Betsy Everett meets a church couple who have found the call to serve God irresistable and who serve together

IAN Robinson – one-time businessman, engineer, youth rugby international – never dreamt of being a priest. When he was finally persuaded to give it a go, he never dreamt he would get through the rigorous Church of England selection process. When he did, he never dreamt he’d be a parish priest, let alone a paid one.

But if there was a dream beyond even his wildest ones, it was that the day might dawn when he could to say to his wife: “I’m the boss.”

For Linda Robinson is a woman with a mind so much of her own that at 17 she was barred from A-level English classes for a whole term for arguing. (She still got top marks). Recently ordained deacon in the Church of England, she is many things, including retired head of a 1,500-student secondary school in industrial Lancashire, but certainly nobody’s idea of an obedient wife.

“Can you capture a raised eyebrow in print?” she asks, as Ian announces, with a hint of mischief and a degree of pride, that he’s in charge. For the three-year duration of her training (if all goes to plan she will be priested next June) Linda, who has just submitted her doctorate thesis for examination, will act as his curate in Bedale, where for the past two years he has been Rector.

The statistics tell their own story: four churches in the benefice – St Gregory’s, Bedale, St Mary the Virgin, Thornton Watlass, St John the Baptist, Leeming, and the Mission Church, Burrill – covering a variety of church practice and a wide geographical area, a worshipping community of 175, plus 50 home communions a week, a relatively elderly congregation to be ministered to, five schools to engage with and a church that, nationally, has excelled in tearing itself apart, not least over the role of the women in its midst.

“I had no illusions about being a priest, especially as I was married to one and knew the demands it made. But when God gets hold of you there’s an irresistible force at work,” says Linda. It’s a good job there was: until the Saturday before her ordination in Ripon Cathedral she was still not sure she would go through with it.

“Once it happened I knew it was going to be all right. It feels like a coming together of my lifelong spiritual experience and my professional, practical experience. A kind of drawing together of all the threads of my life,” she says.

Ian began his ministry in 2008 as a non-stipendiary priest in Askrigg, under the guidance and supervision of the Reverend Ann Chapman who, along with the parishioners, saw Linda not so much as the curate’s wife – though she was – but as a valuable part of the team: vicar, curate, congregation and community.

It wasn’t long before the question arose: had Linda herself ever considered ordination? Encouraged by Ann, friends, and the diocese, she entered the process of selection for ordination. But there was a problem: in 2009 Linda had been diagnosed with Parkinson’s disease, and her neurologist had advised her to give up her demanding job as an educational consultant.

“I then had to tell him I was considering ordination. He was very supportive. But it was, and is, crackers. It was unexpected, it’s crazy, it doesn’t make sense. But I believe I will find my ministry precisely through not making sense. The Parkinson’s is certainly teaching me about being a much more vulnerable human being.”

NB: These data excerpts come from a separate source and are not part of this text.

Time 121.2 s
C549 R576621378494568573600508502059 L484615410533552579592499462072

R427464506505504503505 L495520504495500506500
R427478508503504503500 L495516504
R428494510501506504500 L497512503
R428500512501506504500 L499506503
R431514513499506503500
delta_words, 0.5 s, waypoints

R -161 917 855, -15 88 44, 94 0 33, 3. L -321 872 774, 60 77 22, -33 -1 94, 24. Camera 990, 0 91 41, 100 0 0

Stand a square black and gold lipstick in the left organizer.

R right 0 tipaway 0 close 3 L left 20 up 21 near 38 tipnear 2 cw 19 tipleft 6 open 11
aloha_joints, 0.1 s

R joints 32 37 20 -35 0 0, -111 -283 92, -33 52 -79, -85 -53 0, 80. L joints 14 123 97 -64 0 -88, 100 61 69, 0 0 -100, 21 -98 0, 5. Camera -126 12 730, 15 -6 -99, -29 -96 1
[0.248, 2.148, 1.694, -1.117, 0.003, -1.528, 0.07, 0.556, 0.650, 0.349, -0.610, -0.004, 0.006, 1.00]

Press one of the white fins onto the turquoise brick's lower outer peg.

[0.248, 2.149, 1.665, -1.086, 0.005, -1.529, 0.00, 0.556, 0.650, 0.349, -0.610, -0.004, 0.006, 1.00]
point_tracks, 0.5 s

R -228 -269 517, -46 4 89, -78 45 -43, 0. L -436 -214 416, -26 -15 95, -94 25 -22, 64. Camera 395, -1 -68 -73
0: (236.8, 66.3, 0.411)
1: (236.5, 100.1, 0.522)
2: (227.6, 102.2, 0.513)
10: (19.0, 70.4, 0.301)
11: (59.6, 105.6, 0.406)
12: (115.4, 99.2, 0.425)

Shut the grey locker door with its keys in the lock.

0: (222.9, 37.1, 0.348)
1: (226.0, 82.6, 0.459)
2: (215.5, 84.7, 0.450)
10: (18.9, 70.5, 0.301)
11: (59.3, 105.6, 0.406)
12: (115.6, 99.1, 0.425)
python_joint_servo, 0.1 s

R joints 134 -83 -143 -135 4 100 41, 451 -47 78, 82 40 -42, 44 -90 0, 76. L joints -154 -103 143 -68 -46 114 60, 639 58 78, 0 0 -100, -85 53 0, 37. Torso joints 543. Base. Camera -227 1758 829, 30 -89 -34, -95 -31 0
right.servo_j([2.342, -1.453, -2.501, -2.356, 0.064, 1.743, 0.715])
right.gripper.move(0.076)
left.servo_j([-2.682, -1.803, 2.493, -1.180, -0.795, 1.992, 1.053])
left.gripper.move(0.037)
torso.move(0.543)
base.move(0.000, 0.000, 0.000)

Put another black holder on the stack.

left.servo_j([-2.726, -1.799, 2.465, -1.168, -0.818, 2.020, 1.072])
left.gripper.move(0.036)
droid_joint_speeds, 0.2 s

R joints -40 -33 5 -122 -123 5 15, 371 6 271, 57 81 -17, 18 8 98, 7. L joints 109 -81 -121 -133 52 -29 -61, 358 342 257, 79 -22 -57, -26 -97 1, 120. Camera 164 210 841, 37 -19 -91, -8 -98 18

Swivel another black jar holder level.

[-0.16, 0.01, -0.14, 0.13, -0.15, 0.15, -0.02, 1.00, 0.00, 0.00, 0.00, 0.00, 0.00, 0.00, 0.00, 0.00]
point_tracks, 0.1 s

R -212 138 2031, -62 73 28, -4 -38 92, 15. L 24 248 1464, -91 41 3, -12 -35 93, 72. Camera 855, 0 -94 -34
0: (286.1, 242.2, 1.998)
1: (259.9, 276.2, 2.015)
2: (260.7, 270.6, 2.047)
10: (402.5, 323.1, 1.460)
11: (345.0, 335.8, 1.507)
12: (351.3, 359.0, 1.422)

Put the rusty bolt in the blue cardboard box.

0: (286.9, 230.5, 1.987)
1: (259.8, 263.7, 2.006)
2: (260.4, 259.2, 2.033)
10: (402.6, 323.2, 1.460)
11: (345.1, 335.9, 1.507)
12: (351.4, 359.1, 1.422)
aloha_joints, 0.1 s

Though neither is starry-eyed about the future of the church, or their role as ministers within it, their enthusiasm is boundless: an acre of impenetrable woodland adjoining the rectory garden is being transformed into a sculpture trail, with carved benches, story-telling areas, nooks and crannies hacked out of the trees. Ian has done a lot of the clearing himself, anxious that the space be available to the community.

Each Saturday there’s a make-and-bake session for families, with craft activities and simple worship linked to the seasons of the church’s year. The produce is then used as part of the service on the Sunday. For advent there’ll be an “angel trail” around Bedale, involving the schools, businesses, families, the town council, Catholics, Methodists, Anglicans and those who claim no allegiance at all to organised religion.

It’s a new model of the church reaching out to, and being engaged with, the community, rather than the old one of inviting people in to share exclusive, eucharistic worship.

Next year this remarkably ordinary, inspiringly extraordinary, couple will celebrate 40 years of marriage

“On the eve of our anniversary Linda, as a priest, will take her first wedding,” says Ian. And yes, he’s proud all right. Of her.